Behavioural Biology Unit, University of Liège, Liège, Belgium.
Department of Psychology, Wilfrid Laurier University, Waterloo, Ontario, Canada.
Behav Res Methods. 2018 Aug;50(4):1673-1685. doi: 10.3758/s13428-018-1024-9.
Collective behaviors are observed throughout nature, from bacterial colonies to human societies. Important theoretical breakthroughs have recently been made in understanding why animals produce group behaviors and how they coordinate their activities, build collective structures, and make decisions. However, standardized experimental methods to test these findings have been lacking. Notably, easily and unambiguously determining the membership of a group and the responses of an individual within that group is still a challenge. The radial arm maze is presented here as a new standardized method to investigate collective exploration and decision-making in animal groups. This paradigm gives individuals within animal groups the opportunity to make choices among a set of discrete alternatives, and these choices can easily be tracked over long periods of time. We demonstrate the usefulness of this paradigm by performing a set of refuge-site selection experiments with groups of fish. Using an open-source, robust custom image-processing algorithm, we automatically counted the number of animals in each arm of the maze to identify the majority choice. We also propose a new index to quantify the degree of group cohesion in this context. The radial arm maze paradigm provides an easy way to categorize and quantify the choices made by animals. It makes it possible to readily apply the traditional uses of the radial arm maze with single animals to the study of animal groups. Moreover, it opens up the possibility of studying questions specifically related to collective behaviors.

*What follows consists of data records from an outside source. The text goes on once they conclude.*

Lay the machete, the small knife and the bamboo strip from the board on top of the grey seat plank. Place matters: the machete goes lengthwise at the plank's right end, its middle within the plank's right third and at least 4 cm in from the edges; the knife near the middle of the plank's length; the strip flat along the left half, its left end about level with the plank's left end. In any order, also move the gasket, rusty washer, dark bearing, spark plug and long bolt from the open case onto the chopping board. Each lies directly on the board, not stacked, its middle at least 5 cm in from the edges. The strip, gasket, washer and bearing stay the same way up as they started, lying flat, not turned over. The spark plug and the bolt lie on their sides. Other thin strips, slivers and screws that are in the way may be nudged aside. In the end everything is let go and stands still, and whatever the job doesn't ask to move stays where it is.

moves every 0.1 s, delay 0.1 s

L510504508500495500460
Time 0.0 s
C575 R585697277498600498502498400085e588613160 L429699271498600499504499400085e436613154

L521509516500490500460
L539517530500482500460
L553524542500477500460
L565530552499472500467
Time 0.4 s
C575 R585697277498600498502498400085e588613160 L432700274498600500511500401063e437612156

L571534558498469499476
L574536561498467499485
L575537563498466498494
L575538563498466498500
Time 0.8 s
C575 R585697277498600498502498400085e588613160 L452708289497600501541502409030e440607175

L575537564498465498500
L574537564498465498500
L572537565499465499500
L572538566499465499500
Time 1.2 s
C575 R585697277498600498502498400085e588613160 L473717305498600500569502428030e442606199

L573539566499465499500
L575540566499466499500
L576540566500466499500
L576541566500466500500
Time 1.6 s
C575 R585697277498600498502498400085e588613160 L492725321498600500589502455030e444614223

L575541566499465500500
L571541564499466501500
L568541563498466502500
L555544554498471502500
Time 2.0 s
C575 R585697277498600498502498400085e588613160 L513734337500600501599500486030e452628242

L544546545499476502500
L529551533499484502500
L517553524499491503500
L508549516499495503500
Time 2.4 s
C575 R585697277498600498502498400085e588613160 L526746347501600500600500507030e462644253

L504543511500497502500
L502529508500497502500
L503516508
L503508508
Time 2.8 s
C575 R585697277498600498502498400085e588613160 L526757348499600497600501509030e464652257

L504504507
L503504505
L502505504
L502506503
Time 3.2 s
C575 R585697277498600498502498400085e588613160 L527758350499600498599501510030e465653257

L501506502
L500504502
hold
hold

集体行为在自然界中随处可见,从细菌菌落到人类社会。最近在理解动物产生群体行为的原因以及它们如何协调活动、构建集体结构和做出决策方面取得了重要的理论突破。然而,缺乏测试这些发现的标准化实验方法。值得注意的是,轻松、明确地确定群体的成员以及该群体中个体的反应仍然是一个挑战。本文提出了放射臂迷宫作为一种新的标准化方法,用于研究动物群体中的集体探索和决策。该范式为动物群体中的个体提供了在一组离散选择中做出选择的机会,并且这些选择可以很容易地在长时间内进行跟踪。我们通过使用一组鱼类进行避难所选择实验来证明该范式的有用性。使用开源、强大的自定义图像处理算法,我们自动计算迷宫每个臂中的动物数量,以确定多数选择。我们还提出了一个新的指数来量化这种情况下的群体凝聚力程度。放射臂迷宫范式提供了一种简单的方法来对动物的选择进行分类和量化。它使得可以很容易地将传统的单个动物使用放射臂迷宫的方法应用于动物群体的研究。此外,它还为研究与集体行为相关的特定问题提供了可能性。